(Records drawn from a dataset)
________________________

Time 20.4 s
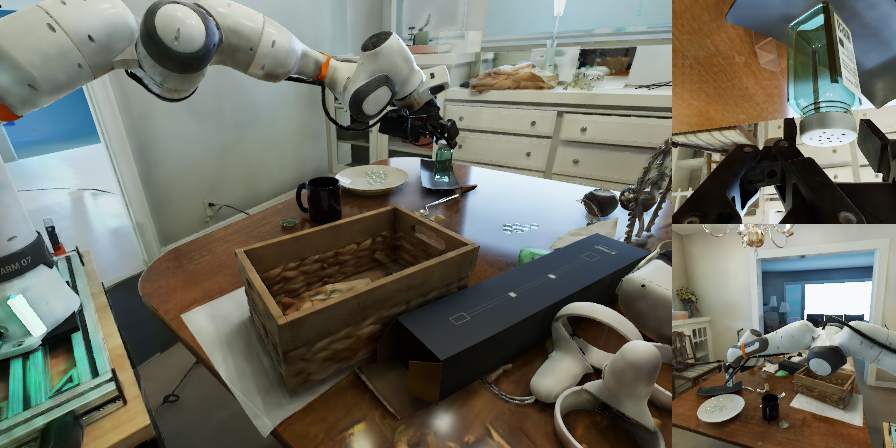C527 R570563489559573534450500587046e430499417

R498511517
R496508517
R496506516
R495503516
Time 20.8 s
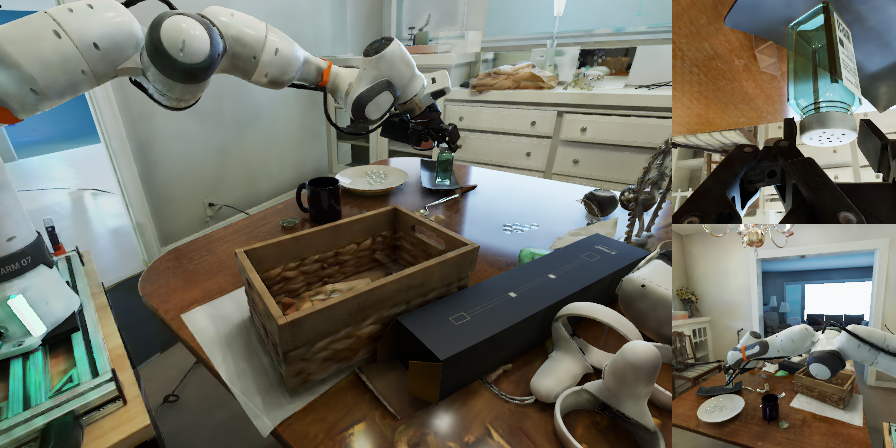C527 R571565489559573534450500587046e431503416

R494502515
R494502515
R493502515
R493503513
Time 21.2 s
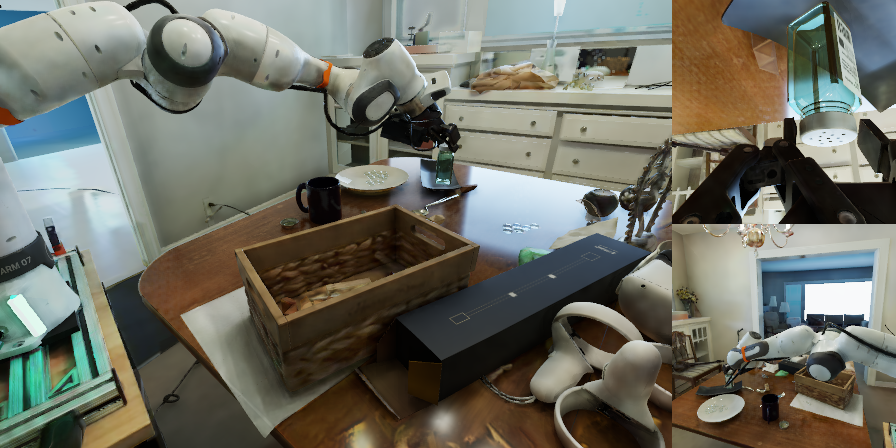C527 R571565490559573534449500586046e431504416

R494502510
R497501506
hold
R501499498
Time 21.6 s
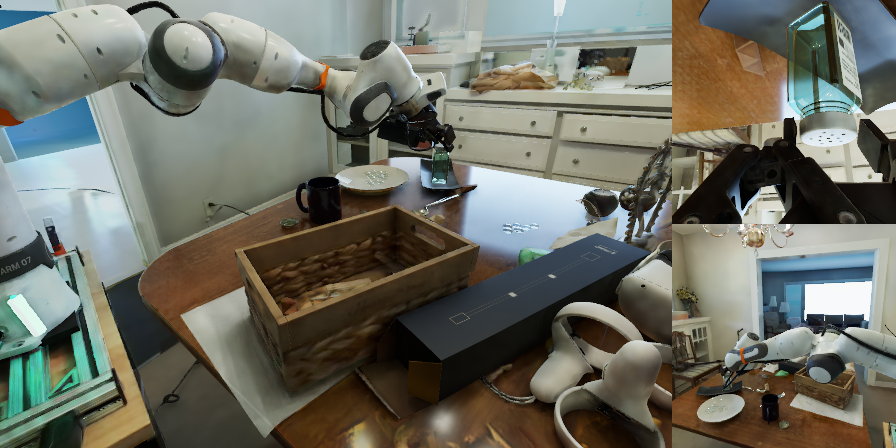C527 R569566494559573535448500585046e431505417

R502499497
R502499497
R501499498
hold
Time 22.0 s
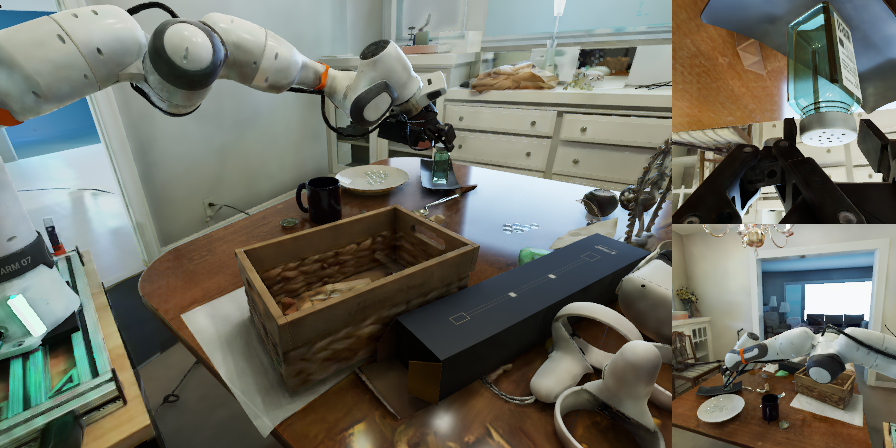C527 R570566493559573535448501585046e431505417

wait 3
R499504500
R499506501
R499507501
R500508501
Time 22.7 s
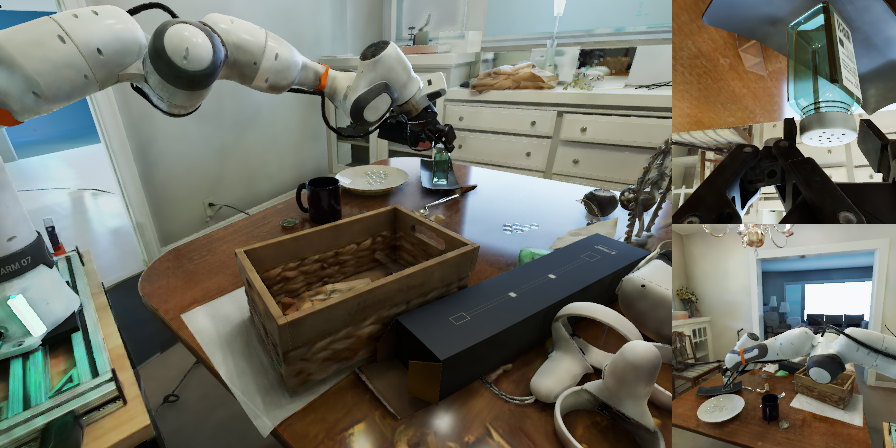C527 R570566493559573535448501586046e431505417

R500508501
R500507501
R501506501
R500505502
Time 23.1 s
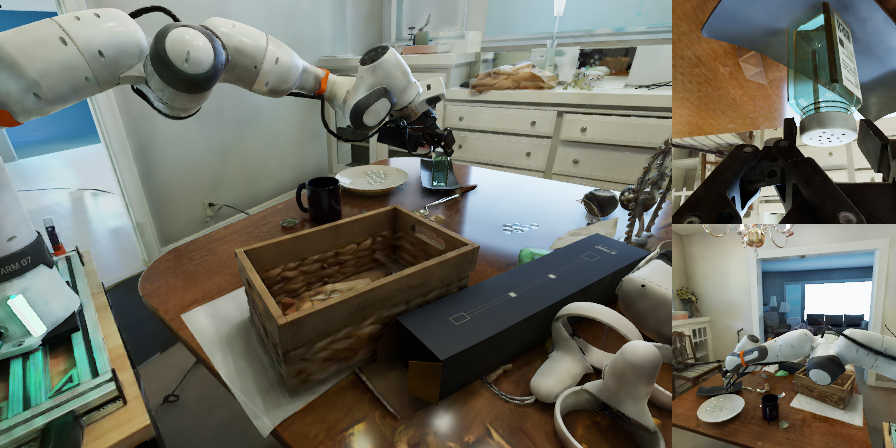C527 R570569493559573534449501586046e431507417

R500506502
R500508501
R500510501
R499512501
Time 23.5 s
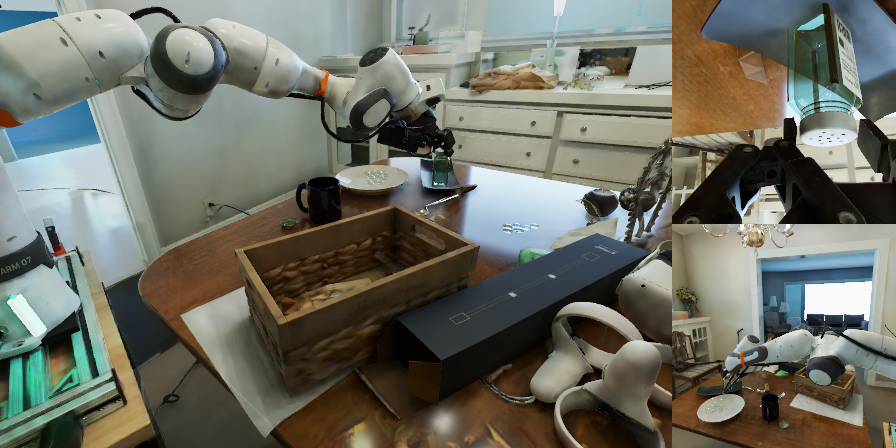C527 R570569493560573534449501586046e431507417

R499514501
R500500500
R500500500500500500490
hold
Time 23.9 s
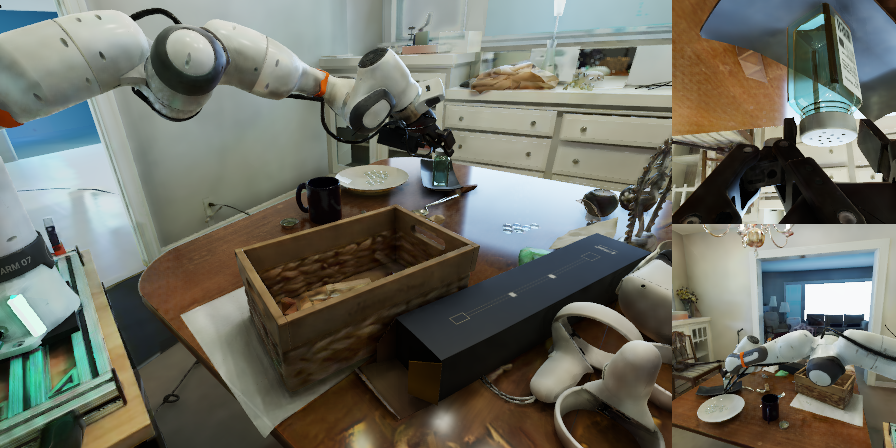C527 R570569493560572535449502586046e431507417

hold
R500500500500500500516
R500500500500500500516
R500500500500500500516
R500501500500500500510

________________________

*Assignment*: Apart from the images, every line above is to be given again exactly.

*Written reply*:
Time 20.4 s
C527 R570563489559573534450500587046e430499417

R498511517
R496508517
R496506516
R495503516
Time 20.8 s
C527 R571565489559573534450500587046e431503416

R494502515
R494502515
R493502515
R493503513
Time 21.2 s
C527 R571565490559573534449500586046e431504416

R494502510
R497501506
hold
R501499498
Time 21.6 s
C527 R569566494559573535448500585046e431505417

R502499497
R502499497
R501499498
hold
Time 22.0 s
C527 R570566493559573535448501585046e431505417

wait 3
R499504500
R499506501
R499507501
R500508501
Time 22.7 s
C527 R570566493559573535448501586046e431505417

R500508501
R500507501
R501506501
R500505502
Time 23.1 s
C527 R570569493559573534449501586046e431507417

R500506502
R500508501
R500510501
R499512501
Time 23.5 s
C527 R570569493560573534449501586046e431507417

R499514501
R500500500
R500500500500500500490
hold
Time 23.9 s
C527 R570569493560572535449502586046e431507417

hold
R500500500500500500516
R500500500500500500516
R500500500500500500516
R500501500500500500510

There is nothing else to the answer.